Physical Simulators as Do-Operators: Causal Discovery under Latent Confounders for AI-for-Science

Researchers introduce CFM-SD, a causal discovery method that leverages physical simulators to identify cause-and-effect relationships in scientific domains while handling latent confounders—a common problem in molecular design and materials science. The approach achieves significantly higher accuracy than existing methods and demonstrates practical improvements in real-world applications like toxicity prediction and battery optimization.

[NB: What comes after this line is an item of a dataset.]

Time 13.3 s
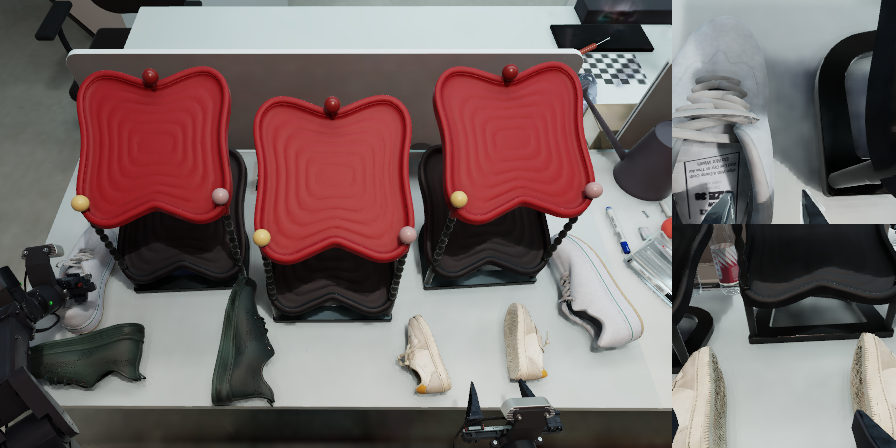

CFM-SD addresses a fundamental limitation in causal discovery: existing methods assume perfect causal sufficiency (no hidden variables) and rely on cheap virtual interventions, assumptions that break down in real scientific experimentation. This research reframes physics-based simulators as causal operators within Pearl's interventional framework, enabling researchers to work with expensive, real-world simulation data while accounting for unmeasured confounders that plague materials and molecular science.

The theoretical contribution proves that causal structure becomes identifiable with only O(d) single-variable interventions—matching the theoretical minimum under physical constraints. This efficiency matters significantly because running molecular dynamics simulations or quantum chemistry calculations costs hours or days per data point, making sample efficiency crucial for practitioners.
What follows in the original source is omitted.